Another study found that, while most anecdotal reports focus on the positive experiences with microdosing, “future research should also focus on potential risks of (multiple) administrations of a psychedelic in low doses. To that end, (pre)clinical studies including biological (e.g. heart rate, receptor turnover and occupancy) as well as cognitive (e.g. memory, attention) parameters have to be conducted and will shed light on the potential negative consequences microdosing could have.”

And there is yet another study that showed that the effects of microdosing psychedelics versus using a placebo were about the same. In other words, participants in the research believed they felt better mentally even without taking the psychedelic substance that was being studied. 

What researchers are saying is that you’re taking some serious health chances doing your own microdosing until they can do more studies and figure microdosing out—as the psychedelics renaissance proceeds full steam ahead. 

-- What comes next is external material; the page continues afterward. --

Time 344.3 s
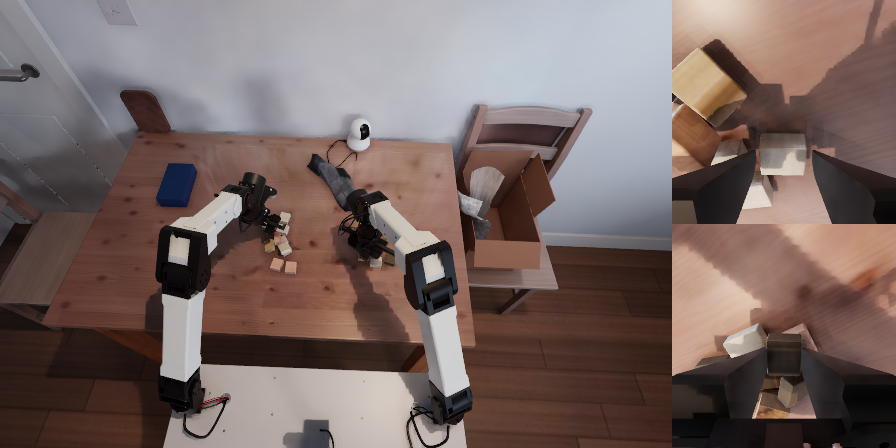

So OK—it’s likely that the evolution of the revolution will soon reveal a solution to your motion for a potion. Microdosing is a full-fledged consumer trend introduced and promoted by the hip and connected that is slowly but surely trickling down to the everyday citizen as the psychedelics industry picks up momentum and broadens its appeal. 

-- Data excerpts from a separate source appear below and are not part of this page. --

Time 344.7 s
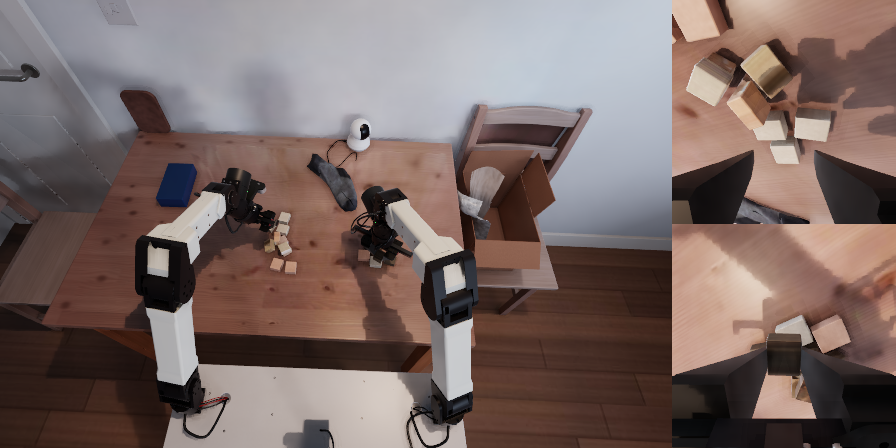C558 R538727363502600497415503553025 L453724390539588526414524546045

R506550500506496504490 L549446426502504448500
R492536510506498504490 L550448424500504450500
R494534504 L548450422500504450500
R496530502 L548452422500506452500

The message today seems to be microdose at your own risk, but let the researchers hash out the details for a safer experience tomorrow—if you can wait that long.

Dave Hodes

David Hodes is a business journalist based in the Washington D.C. metropolitan area. He has contributed feature articles to several cannabis and psychedelics publications, as well as general business/lifestyle publications, on a variety of topics. Hodes was selected as 2018 Journalist of the Year by Americans for Safe Access. He is a member of the National Press Club, and the deputy booking agent for the National Press Club Headliners Committee.


Agrify

3 comments

  • Marcie

    June 30, 2022 at 4:35 pm

    We’ll never know b/c our government can’t stop fighting.

    Reply

  • Charles H. Finnie

    July 1, 2022 at 6:33 pm

    Mr. Hodes has not done his homework. There is a large and growing collection of peer-reviewed medical studies that show enormous mental health benefits from psychedelics-based therapies. The most rspeected medical institutions — including Harvard, Johns Hopkins and Mass. Genereal Hospital — have launched psychedelics research centers because the research has been so positive. The New York Times published a big piece last week saying that top Veterans Administration doctors are not waiting for legalization, because they know the most effective therapies for PTSD are psychedelics-based.
    This stuff is safe, effective, and badly needed. Listen to the experts.
    CF

    Reply

    • Debra Borchardt

      July 5, 2022 at 8:28 am

      This is specifically referring to just microdosing. Mr. Hodes has written numerous articles about psychedelic research, but he is correct there have been very few studies on people who microdose over a long period of time.